Candidate Whose Missed Vote Led to Tie Loses on Dice Roll
WALNUT RIDGE, Ark. (AP) – A city council candidate in northeastern Arkansas whose runoff election ended in a tie after he didn’t vote has lost his bid for the seat by a roll of the dice.
The race for a seat on the Hoxie City Council was determined by Cliff Farmer and incumbent Alderwoman Becky Linebaugh rolling dice at the Lawrence County courthouse on Thursday. Deputy Clerk Ashlyn Griffin says Farmer rolled a four and Linebaugh rolled a six.
Farmer had intended to vote in last week’s runoff election after returning from a work-related trip to Florida, but he and his wife landed in Memphis, Tennessee, only an hour before polls closed. Memphis is about 80 miles (130 kilometers) from Hoxie. Farmer’s wife had voted early.
Farmer and Linebaugh each received 223 votes in the runoff election.

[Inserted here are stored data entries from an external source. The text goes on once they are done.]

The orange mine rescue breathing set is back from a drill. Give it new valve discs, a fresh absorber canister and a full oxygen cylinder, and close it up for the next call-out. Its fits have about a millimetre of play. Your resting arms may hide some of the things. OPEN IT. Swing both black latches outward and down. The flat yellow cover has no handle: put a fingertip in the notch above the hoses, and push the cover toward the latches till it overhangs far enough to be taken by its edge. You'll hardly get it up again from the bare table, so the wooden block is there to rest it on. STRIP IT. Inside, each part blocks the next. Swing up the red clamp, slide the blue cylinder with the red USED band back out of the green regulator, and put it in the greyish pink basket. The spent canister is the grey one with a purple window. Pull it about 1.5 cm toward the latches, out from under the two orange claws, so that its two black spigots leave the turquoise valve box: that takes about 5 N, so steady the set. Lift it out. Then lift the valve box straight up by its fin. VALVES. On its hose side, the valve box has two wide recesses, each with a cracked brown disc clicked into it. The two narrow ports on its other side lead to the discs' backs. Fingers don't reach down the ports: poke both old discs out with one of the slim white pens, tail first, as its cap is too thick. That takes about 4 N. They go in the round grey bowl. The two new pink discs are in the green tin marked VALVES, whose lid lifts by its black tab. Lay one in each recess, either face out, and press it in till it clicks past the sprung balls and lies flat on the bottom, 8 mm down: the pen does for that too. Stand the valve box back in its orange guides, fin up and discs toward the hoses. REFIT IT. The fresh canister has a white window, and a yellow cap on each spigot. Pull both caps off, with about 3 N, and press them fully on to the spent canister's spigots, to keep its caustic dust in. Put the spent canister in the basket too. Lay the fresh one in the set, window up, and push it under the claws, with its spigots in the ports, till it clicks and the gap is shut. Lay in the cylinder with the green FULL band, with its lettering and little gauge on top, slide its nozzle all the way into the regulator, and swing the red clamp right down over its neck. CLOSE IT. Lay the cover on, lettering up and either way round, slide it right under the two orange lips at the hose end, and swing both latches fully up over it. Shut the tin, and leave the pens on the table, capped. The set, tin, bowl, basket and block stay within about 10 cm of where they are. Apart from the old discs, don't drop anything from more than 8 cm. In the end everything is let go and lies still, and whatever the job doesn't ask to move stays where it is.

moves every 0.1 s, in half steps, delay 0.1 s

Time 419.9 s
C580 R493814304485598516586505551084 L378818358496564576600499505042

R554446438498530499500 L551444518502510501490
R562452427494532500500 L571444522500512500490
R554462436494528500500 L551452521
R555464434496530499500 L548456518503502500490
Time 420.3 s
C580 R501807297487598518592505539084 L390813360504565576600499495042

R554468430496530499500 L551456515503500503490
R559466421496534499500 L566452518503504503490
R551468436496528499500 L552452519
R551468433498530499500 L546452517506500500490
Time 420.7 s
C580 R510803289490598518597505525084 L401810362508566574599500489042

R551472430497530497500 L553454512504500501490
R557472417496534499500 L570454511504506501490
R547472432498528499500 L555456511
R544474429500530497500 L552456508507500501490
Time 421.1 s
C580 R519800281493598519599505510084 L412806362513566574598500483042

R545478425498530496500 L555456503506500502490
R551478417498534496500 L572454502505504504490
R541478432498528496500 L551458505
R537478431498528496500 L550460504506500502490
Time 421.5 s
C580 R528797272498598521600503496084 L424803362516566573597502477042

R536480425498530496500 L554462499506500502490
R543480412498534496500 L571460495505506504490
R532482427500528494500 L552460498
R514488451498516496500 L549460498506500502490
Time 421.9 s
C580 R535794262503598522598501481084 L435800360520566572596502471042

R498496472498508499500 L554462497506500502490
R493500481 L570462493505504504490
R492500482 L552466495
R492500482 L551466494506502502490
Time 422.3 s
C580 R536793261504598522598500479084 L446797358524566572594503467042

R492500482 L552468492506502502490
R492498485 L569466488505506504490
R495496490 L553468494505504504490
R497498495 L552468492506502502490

Vermont Community Attempts to Make World’s Largest S’more
MIDDLESEX, Vt. (AP) – One Vermont community is celebrating with a massive bonfire and what they hope will be the world’s largest s’more.
The Winter S’morestice takes place at Camp Meade in Middlesex and includes fire artists, music, food, and, of course, a sampling of the giant s’more.
The local Red Hen Bakery will make the 4-by-8-foot (1.2-by-2.4-meter) concoction, baking its own enormous cracker, whipping up marshmallow and using chocolate from a neighboring business.
The giant dessert will then be chopped up and shared with attendees. Organizers said they were too late in pursuing a Guinness World Record but may try next year.
“This is going to be a feat of baking engineering,” said bakery co-owner Randy George.
The project comes at the bakery’s busiest time. “We will be making the world’s largest s’more when we’re also making more bread than we’ve ever made before,” he said.
Organizers have also made a massive bush-like structure out of evergreen branches that will be set on fire. Before the fire, people can walk through the small maze inside it.
From Duct-Taped Shoes to $11M: Man Leaves Surprise Donations
SEATTLE (AP) – Alan Naiman was known for an unabashed thriftiness that veered into comical, but even those closest to him had no inkling of the fortune that he quietly amassed and the last act that he had long planned.
The Washington state social worker died of cancer this year at age 63, leaving most of a surprising $11 million estate to children’s charities that help the poor, sick, disabled and abandoned. The amount baffled the beneficiaries and his best friends, who are lauding Naiman as the anniversary of his death approaches in January.
That’s because the Seattle man patched up his shoes with duct tape, sought deals at the grocery store deli at closing time and took his best friends out to lunch at fast-food joints.
Naiman, who died unmarried and childless, loved kids but also was intensely private, scrimping, investing and working extra jobs to stockpile money that he rarely spent on himself. A former banker, Naiman worked the past two decades at the state Department of Social and Health Services, handling after-hours calls.